- June 29, 2022
- Posted by: Amos Ekow Coffie
- Category: Economics
Ghana’s Ministers of Finance and Education and their counterparts from 17 other Western and Central African countries have endorsed a new World Bank regional education strategy during a one-day meeting in Accra.
The meeting was concluded with an urgent call to advance reforms in education and deliver better access to quality education for young people across the region.
During the event, the new World Bank regional education strategy ‘From School to Jobs: A Journey for the Young People of Western and Central Africa’ was unveiled, providing a roadmap for investments to improve learning and equip young people with the right skills to access productive jobs.
The report highlighted that earmarking new tax revenues for education can help increase public spending on education, but taken alone, this action is often insufficient to increase public spending to the levels required to achieve the education SDGs.
It cited Ghana and Nigeria as among the Western and Central African (AFW) countries that have earmarked shares of specific revenue streams for education. According to the World Bank, when operating under strong governance arrangements, earmarked resources can ensure both increased funding for education and accountability.
The report indicated that Ghana allocates 2.5 percent of value-added tax collections to the Ghana Education Trust Fund to finance capital expenditures, provide scholarships and loans at the post basic level, and support professional development. However, it bemoaned the fluctuations on funds available to the Education Ministry on a yearly basis.
“More than 95 percent of the Ministry of Education’s budget is allocated to the wage bill; accordingly, the Ministry of Education depends heavily on the Education Trust Fund for non-salary expenditures”.World Bank
However, the World Bank noted that the Education Trust Fund is a semi-autonomous body and the Ministry of Education has a limited role in coordination and expenditure allocations.

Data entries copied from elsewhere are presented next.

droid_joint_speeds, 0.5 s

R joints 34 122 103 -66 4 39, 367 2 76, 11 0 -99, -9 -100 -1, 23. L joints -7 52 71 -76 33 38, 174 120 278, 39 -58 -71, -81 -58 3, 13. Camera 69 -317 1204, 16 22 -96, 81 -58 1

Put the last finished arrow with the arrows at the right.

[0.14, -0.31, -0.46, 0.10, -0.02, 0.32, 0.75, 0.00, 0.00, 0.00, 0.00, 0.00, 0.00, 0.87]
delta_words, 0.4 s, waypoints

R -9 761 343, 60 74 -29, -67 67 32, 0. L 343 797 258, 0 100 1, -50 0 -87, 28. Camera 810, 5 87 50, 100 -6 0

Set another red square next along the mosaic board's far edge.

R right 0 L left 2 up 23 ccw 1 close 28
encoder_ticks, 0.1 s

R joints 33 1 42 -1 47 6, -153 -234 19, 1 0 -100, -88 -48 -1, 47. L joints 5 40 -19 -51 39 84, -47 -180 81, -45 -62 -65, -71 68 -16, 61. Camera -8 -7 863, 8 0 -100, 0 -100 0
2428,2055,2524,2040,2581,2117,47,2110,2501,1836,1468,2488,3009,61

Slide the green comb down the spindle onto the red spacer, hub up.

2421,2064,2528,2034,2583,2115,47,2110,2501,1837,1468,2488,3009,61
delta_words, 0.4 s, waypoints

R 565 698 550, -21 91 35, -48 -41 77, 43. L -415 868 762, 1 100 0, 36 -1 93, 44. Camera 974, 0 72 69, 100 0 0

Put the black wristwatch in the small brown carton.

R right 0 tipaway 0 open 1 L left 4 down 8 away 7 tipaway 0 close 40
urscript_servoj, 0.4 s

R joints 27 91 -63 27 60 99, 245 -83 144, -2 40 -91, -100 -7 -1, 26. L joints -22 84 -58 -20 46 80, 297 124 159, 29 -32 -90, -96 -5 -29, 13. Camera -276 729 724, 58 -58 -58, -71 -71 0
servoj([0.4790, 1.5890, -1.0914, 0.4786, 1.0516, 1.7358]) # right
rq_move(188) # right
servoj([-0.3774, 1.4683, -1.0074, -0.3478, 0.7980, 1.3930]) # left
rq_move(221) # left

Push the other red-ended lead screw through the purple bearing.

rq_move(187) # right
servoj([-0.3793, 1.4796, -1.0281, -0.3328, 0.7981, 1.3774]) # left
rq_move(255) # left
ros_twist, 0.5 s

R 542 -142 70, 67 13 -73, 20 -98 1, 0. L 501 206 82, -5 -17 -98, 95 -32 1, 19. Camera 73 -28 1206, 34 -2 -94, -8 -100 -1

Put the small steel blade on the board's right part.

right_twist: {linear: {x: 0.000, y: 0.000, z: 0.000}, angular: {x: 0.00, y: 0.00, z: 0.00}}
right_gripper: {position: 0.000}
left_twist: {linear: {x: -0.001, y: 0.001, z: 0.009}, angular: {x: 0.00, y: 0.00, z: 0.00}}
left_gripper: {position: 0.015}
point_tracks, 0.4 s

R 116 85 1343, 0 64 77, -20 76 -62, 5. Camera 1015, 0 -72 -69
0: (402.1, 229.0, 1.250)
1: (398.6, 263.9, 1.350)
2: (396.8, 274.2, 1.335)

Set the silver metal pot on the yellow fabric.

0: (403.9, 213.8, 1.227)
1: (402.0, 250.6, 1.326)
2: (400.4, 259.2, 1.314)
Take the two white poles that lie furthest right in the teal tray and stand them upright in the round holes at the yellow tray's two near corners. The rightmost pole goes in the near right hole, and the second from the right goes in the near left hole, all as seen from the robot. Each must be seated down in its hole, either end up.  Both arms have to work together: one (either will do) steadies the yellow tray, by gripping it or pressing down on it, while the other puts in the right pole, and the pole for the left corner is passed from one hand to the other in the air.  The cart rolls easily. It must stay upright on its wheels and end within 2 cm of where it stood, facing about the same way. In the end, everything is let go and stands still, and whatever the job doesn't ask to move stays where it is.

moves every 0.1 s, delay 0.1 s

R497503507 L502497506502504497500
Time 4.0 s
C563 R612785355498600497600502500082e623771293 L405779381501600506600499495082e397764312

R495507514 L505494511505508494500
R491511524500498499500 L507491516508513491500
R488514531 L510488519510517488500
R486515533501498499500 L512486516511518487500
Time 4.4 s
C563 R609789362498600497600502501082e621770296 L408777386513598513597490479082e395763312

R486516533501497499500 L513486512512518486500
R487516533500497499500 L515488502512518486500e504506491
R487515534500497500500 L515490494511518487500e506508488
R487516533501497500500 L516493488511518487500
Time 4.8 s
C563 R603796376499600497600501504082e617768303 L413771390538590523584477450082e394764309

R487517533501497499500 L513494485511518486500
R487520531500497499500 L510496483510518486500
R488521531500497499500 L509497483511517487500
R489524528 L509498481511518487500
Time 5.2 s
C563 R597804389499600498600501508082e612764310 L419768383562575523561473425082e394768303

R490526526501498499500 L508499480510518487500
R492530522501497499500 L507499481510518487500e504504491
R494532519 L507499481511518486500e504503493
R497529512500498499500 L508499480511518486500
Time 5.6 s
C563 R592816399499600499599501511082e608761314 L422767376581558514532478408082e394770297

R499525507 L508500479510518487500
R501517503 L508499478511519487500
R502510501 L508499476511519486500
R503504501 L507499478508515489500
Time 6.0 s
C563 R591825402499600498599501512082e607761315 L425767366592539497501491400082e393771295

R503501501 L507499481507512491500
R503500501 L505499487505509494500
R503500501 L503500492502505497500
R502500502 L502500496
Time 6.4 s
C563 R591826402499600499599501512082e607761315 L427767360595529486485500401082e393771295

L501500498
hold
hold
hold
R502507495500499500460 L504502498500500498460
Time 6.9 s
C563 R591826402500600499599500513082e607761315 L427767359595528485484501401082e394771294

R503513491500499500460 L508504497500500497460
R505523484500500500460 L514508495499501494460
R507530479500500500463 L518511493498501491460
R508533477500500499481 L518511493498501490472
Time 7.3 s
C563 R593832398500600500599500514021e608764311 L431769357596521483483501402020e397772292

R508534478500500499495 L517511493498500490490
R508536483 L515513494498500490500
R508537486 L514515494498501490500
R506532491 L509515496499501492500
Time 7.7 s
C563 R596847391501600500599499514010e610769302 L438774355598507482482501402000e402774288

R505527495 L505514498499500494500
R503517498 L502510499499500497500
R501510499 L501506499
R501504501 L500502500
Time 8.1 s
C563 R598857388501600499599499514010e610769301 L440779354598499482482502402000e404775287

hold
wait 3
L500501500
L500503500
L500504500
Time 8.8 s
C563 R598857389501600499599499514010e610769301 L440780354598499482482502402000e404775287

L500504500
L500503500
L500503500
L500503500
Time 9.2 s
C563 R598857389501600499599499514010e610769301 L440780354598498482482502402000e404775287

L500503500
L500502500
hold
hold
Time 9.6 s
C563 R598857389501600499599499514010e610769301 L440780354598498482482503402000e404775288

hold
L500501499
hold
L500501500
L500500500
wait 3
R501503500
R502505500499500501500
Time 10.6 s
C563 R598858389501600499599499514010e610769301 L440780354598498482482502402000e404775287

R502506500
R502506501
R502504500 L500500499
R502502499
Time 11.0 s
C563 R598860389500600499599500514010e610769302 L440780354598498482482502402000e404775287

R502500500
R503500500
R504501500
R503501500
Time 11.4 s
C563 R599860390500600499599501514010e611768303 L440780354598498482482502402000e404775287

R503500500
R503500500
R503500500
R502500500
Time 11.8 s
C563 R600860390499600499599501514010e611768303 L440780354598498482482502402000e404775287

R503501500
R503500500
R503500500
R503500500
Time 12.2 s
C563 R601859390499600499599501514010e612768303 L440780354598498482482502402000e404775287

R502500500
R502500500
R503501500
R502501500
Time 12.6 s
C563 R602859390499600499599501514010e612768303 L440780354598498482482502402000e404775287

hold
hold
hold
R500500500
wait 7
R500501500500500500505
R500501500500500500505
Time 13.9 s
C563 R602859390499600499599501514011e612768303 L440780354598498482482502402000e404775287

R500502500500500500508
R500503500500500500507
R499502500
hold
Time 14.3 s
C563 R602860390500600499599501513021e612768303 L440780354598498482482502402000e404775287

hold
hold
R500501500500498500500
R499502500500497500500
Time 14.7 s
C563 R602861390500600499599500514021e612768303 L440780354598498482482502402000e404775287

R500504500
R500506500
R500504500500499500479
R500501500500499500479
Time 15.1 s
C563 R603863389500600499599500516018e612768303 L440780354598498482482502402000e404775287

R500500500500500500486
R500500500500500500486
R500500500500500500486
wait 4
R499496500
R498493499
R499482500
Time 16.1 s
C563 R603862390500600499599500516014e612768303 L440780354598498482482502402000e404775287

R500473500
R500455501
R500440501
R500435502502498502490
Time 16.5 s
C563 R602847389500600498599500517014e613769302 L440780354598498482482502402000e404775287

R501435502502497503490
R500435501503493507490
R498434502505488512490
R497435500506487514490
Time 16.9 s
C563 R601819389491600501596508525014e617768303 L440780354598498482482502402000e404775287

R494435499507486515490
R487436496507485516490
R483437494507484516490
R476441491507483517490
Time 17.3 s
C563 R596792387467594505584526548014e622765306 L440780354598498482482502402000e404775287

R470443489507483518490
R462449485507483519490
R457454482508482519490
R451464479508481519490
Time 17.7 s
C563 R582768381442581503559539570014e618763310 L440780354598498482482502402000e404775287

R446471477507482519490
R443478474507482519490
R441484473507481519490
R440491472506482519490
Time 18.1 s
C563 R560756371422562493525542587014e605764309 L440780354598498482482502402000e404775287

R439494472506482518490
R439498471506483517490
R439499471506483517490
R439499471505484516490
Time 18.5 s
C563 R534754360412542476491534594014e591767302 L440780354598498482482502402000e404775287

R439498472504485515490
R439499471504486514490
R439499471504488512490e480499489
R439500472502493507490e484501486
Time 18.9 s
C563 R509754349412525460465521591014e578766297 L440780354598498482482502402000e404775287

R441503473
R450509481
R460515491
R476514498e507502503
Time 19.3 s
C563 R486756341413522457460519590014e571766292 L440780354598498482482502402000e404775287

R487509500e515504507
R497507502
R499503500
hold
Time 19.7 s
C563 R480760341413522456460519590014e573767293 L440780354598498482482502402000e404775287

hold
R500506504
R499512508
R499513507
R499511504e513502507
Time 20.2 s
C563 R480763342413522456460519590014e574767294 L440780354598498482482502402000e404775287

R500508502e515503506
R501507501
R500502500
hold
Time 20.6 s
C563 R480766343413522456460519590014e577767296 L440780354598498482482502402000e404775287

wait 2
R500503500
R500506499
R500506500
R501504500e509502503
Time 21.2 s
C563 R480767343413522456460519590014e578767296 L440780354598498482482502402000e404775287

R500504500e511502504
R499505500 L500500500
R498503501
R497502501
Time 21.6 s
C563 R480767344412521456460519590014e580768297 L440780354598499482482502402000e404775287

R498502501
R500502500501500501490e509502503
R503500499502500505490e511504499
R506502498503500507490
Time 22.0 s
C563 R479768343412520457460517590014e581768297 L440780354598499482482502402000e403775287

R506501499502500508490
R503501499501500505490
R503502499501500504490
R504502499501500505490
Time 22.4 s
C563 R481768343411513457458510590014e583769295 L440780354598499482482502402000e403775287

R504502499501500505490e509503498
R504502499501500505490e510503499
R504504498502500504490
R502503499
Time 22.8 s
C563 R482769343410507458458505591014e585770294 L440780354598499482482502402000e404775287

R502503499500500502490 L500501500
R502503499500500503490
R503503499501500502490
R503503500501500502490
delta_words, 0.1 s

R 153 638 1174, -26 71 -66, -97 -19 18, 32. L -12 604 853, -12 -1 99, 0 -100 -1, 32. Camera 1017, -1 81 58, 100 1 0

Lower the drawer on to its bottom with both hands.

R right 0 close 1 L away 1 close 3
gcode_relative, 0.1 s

Advancing education reforms
In a joint call for action endorsed at the meeting, the ministers and heads of delegations emphasized that advancing education reforms will require strong leadership, sound governance, better implementation, and more investments in high-impact interventions, and a whole-of-society and government approach.
Vice President of the Republic of Ghana, H.E. Dr. Mahamudu Bawumia
“We will not be able to deliver change without building and sustaining political momentum in the region. In many of the region’s countries, more efforts are needed to rationalize the governance of education systems to achieve greater coherence, cooperation, and coordination”.H.E. Dr. Mahamudu Bawumia
On primary education, the ministers committed to reduce Learning Poverty – the share of 10-year-olds who are unable to read and understand a short text – which affects more than 80 percent of children across the region. This is amongst the highest rates in the world.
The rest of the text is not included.